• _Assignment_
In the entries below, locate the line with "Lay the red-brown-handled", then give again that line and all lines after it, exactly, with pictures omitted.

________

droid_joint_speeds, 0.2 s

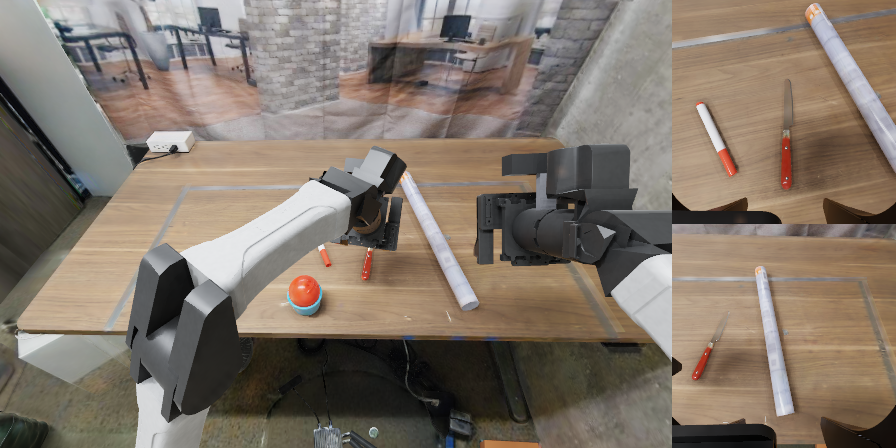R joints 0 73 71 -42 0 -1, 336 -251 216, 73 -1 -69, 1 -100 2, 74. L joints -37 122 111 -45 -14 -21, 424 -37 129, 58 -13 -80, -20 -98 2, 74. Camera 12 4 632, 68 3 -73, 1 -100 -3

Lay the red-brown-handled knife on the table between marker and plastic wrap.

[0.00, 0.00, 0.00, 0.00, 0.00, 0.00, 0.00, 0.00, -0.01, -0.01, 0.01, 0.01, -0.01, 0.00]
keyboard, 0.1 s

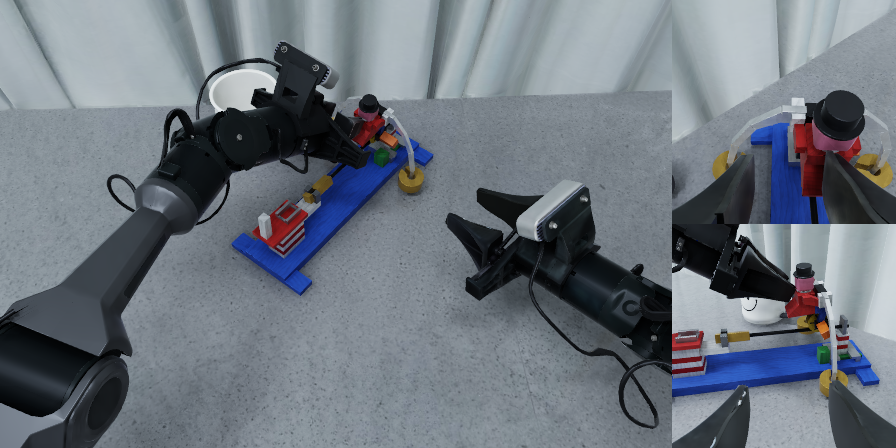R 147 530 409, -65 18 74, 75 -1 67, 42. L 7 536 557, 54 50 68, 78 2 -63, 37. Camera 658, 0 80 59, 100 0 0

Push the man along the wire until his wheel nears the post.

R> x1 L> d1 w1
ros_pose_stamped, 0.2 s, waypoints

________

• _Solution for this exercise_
Lay the red-brown-handled knife on the table between marker and plastic wrap.

[0.00, 0.00, 0.00, 0.00, 0.00, 0.00, 0.00, 0.00, -0.01, -0.01, 0.01, 0.01, -0.01, 0.00]
keyboard, 0.1 s

R 147 530 409, -65 18 74, 75 -1 67, 42. L 7 536 557, 54 50 68, 78 2 -63, 37. Camera 658, 0 80 59, 100 0 0

Push the man along the wire until his wheel nears the post.

R> x1 L> d1 w1
ros_pose_stamped, 0.2 s, waypoints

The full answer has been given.